今夜はクラクションが、うるさいくらいだった。聞きしに勝るバイク天国。なんだか街がふわふわしていると思ったら、今日はどうやら金曜日のようだった。

少し気を抜けば、ひかれて死んでしまったり、ふらりとかばんを持っていかれて、2度と再会できなそうな。紙一重。

夕刻日が暮れたすこしあとから、遠くの空がぴかり、ぴかりと光っているのを、わたしだけでなくこの街の住民はみんな知ってた。

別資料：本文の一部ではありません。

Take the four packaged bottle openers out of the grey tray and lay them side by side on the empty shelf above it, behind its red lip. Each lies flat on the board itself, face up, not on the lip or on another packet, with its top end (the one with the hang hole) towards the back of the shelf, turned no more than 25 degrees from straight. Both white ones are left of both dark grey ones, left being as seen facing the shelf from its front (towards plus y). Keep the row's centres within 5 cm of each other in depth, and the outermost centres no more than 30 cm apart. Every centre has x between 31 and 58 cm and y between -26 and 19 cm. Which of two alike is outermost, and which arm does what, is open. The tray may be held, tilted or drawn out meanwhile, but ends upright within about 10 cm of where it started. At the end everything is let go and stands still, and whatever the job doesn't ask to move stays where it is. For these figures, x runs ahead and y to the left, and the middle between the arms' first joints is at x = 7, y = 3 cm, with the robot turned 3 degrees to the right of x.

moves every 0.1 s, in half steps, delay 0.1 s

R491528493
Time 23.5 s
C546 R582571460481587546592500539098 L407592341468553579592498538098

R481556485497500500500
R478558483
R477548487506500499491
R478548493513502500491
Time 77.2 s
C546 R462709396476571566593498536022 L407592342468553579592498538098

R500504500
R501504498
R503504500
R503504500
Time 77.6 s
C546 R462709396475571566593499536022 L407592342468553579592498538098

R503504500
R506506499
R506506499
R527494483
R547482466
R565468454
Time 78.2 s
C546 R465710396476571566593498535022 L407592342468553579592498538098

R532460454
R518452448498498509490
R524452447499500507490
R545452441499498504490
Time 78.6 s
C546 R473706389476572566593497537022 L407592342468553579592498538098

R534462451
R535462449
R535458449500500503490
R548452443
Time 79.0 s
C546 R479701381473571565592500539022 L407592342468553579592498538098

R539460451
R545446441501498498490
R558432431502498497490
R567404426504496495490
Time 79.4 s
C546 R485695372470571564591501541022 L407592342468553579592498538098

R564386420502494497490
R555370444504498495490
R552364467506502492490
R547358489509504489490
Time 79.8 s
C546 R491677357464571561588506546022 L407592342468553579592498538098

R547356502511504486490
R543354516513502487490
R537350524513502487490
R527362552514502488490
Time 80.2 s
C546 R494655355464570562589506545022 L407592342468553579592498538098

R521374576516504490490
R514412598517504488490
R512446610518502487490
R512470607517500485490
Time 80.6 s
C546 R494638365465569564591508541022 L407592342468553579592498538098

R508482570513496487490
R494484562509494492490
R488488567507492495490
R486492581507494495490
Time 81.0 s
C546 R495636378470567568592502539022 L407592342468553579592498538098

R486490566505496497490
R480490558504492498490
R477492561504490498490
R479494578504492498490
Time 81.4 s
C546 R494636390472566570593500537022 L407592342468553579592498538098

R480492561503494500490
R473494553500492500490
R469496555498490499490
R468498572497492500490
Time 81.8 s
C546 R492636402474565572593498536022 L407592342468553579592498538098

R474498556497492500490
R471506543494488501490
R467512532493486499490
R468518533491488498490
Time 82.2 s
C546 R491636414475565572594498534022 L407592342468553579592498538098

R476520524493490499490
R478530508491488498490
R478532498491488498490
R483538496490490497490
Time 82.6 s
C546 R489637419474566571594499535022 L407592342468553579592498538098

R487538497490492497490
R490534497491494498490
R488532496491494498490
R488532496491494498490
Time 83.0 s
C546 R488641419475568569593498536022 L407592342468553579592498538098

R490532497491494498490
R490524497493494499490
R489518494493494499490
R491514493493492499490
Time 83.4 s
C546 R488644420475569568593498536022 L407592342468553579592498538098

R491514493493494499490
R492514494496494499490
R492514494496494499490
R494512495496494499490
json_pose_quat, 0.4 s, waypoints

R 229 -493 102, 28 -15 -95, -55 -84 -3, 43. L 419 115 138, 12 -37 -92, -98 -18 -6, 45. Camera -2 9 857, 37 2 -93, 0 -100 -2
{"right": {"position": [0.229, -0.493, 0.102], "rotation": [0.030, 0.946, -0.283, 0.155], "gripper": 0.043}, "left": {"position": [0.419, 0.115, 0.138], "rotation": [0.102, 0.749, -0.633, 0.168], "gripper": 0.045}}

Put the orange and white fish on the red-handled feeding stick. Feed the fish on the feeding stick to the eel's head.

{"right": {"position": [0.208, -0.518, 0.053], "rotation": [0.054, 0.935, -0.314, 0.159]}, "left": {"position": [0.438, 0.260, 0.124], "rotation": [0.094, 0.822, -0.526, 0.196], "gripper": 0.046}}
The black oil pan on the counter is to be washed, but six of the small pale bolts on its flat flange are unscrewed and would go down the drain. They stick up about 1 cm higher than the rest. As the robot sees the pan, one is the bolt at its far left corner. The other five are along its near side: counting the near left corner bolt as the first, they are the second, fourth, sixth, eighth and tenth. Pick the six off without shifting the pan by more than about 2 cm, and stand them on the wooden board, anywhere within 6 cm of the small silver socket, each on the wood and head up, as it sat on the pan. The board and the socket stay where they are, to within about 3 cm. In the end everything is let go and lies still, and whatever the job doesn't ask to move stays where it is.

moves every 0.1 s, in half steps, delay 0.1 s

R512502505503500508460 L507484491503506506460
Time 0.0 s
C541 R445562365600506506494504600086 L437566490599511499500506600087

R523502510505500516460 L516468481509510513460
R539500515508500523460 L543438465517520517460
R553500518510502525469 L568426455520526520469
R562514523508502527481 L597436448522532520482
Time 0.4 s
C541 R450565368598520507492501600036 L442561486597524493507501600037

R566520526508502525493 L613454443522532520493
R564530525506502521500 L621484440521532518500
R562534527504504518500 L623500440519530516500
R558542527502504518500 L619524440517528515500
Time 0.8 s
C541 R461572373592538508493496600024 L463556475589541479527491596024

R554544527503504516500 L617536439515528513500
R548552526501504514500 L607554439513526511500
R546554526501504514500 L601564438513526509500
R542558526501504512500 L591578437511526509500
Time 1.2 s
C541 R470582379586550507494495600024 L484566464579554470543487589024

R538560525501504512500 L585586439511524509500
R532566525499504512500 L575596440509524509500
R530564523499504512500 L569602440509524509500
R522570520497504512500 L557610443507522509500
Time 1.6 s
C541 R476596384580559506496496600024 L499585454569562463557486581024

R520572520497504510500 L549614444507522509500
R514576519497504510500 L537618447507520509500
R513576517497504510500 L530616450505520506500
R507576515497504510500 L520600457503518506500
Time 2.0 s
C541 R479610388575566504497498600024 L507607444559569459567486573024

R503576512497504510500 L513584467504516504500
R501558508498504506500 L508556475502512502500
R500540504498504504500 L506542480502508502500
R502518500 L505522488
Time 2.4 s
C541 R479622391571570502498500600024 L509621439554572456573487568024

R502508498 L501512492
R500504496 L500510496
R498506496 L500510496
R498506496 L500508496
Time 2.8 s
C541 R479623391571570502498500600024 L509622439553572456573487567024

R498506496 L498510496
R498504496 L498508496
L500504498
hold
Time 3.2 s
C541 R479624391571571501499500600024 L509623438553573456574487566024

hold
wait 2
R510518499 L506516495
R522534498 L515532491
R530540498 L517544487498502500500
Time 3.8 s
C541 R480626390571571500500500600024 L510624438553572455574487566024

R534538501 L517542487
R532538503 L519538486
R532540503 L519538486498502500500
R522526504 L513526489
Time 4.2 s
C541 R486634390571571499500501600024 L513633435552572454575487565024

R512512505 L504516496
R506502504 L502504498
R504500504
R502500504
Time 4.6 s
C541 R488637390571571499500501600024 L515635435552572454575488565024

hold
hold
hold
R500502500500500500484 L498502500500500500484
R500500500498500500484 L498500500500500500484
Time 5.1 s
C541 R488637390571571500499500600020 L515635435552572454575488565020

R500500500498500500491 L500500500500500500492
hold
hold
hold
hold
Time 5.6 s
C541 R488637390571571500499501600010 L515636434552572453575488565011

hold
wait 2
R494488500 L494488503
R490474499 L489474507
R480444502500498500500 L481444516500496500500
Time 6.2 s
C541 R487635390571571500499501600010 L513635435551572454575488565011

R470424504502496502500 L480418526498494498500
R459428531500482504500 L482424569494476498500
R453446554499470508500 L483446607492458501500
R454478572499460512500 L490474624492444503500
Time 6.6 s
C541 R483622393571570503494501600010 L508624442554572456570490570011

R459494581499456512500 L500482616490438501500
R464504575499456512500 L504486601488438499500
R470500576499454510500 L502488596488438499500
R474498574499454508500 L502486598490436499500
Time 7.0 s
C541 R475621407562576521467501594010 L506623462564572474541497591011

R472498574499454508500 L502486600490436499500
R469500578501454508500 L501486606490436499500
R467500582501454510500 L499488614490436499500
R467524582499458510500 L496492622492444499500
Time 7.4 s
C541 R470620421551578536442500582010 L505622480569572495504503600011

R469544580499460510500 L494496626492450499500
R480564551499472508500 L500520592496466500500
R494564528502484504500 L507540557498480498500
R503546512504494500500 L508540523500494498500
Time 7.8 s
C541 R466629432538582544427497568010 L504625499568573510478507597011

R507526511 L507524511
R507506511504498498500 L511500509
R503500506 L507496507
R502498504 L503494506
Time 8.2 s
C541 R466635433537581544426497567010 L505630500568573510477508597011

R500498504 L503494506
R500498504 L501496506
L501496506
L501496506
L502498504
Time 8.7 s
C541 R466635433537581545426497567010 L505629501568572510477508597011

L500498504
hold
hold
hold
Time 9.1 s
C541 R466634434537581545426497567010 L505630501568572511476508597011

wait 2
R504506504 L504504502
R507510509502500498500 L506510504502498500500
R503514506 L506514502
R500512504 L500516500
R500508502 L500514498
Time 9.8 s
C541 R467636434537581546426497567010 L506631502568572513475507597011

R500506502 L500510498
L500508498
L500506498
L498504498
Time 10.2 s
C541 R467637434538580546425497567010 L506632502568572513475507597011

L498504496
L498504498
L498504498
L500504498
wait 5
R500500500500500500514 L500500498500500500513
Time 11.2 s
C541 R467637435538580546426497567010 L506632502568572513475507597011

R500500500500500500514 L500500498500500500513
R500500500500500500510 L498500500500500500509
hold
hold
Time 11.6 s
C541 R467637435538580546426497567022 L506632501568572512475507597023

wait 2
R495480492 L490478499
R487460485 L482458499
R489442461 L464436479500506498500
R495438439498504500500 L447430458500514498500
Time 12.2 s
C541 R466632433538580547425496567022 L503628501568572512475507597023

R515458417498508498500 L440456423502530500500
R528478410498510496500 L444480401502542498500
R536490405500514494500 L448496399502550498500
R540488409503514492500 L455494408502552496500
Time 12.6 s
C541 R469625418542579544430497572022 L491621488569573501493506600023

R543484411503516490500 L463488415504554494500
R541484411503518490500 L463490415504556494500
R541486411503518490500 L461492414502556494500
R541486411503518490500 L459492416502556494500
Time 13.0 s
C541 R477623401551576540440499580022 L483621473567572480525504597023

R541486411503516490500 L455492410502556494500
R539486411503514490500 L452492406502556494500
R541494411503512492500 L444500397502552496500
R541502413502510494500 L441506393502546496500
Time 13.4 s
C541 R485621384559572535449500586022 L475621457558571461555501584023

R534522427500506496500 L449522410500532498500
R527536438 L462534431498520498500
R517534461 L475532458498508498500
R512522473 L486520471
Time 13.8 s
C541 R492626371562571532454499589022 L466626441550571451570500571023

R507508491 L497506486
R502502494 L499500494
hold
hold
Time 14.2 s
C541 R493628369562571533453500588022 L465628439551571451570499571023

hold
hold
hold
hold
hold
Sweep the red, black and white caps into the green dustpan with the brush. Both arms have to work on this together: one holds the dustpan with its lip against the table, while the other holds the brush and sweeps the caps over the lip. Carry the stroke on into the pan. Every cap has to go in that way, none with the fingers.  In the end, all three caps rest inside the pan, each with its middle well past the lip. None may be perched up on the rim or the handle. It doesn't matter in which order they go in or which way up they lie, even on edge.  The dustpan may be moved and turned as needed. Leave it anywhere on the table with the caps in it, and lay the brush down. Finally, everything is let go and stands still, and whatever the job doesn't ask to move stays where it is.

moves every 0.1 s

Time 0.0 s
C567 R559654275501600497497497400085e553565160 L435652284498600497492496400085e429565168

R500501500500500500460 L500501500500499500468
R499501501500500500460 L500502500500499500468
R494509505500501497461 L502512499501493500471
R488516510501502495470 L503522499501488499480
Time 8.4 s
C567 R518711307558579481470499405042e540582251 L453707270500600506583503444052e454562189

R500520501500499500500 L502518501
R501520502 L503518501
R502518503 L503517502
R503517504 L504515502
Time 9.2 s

わたしは雷を見ると、いつもオーストラリアのゴールドコーストを思い出す。あの日も遠くで雷が鳴っていた。ものがたりがはじまりそしてページがめくられるとき、そばには意外にも雷があるものなのかもしれない。

雨宿りのために適当なカフェに入って雲過ぎるのを待つ。もはや傘では太刀打ちできないほどの雷雨がまたこの街をおそっていた。

けれどやはりと言うべきか、ホーチミンのひとたちは動じなかった。笑って、そしてまたバイクにまたがる。足元はすぐに乾くサンダルが基本。犬も走る。彼も走る。そしたら彼女も、笑い返した。

人生、なんかそんな感じで生きればいいんじゃないか、とさえ。

一度は飲んでおこうと頼んでみたベトナムコーヒーは、甘ったるくて苦い味がした。どっちかにすればいいのに、とコーヒーに注文をしてみる。無意味なことに意味を見出したい季節だった。

それからは何もしなかった。思い出したり、考えたりしていただけ。そんなことを繰り返していたら、いつの間にか雨は上がってしまっていた。そうか、ではまた歩かねばならない。心ときめく何かがその先に待っているかもしれないから。